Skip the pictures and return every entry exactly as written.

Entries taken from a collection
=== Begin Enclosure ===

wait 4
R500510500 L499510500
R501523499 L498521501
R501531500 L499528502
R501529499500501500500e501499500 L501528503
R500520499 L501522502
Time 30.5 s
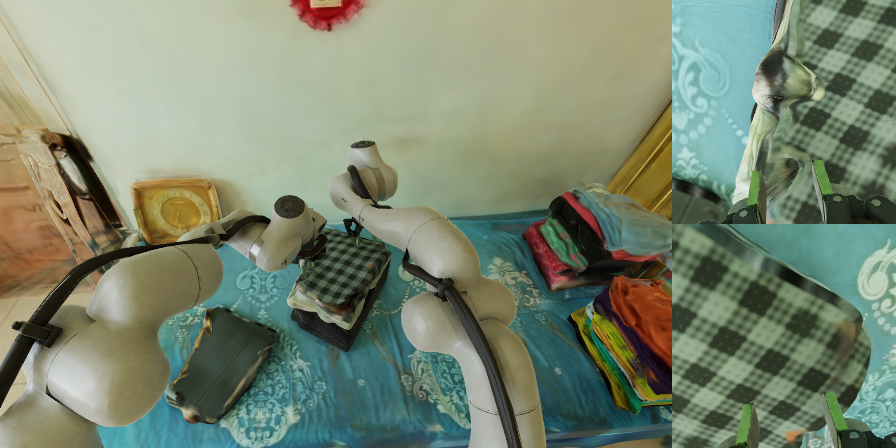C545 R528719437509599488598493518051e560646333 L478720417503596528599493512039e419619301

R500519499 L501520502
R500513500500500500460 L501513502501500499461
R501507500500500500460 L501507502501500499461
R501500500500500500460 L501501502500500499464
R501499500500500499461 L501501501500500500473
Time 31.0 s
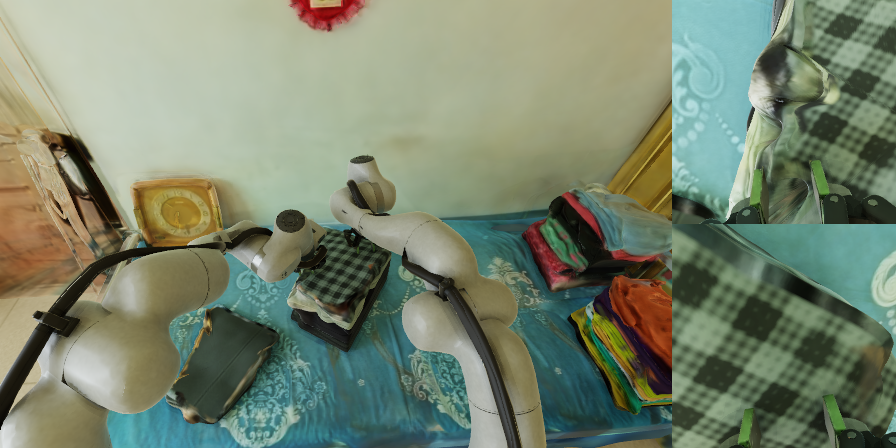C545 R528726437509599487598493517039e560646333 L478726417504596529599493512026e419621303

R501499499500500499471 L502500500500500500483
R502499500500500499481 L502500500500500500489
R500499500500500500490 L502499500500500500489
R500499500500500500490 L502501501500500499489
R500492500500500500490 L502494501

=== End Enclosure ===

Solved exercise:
wait 4
R500510500 L499510500
R501523499 L498521501
R501531500 L499528502
R501529499500501500500e501499500 L501528503
R500520499 L501522502
Time 30.5 s
C545 R528719437509599488598493518051e560646333 L478720417503596528599493512039e419619301

R500519499 L501520502
R500513500500500500460 L501513502501500499461
R501507500500500500460 L501507502501500499461
R501500500500500500460 L501501502500500499464
R501499500500500499461 L501501501500500500473
Time 31.0 s
C545 R528726437509599487598493517039e560646333 L478726417504596529599493512026e419621303

R501499499500500499471 L502500500500500500483
R502499500500500499481 L502500500500500500489
R500499500500500500490 L502499500500500500489
R500499500500500500490 L502501501500500499489
R500492500500500500490 L502494501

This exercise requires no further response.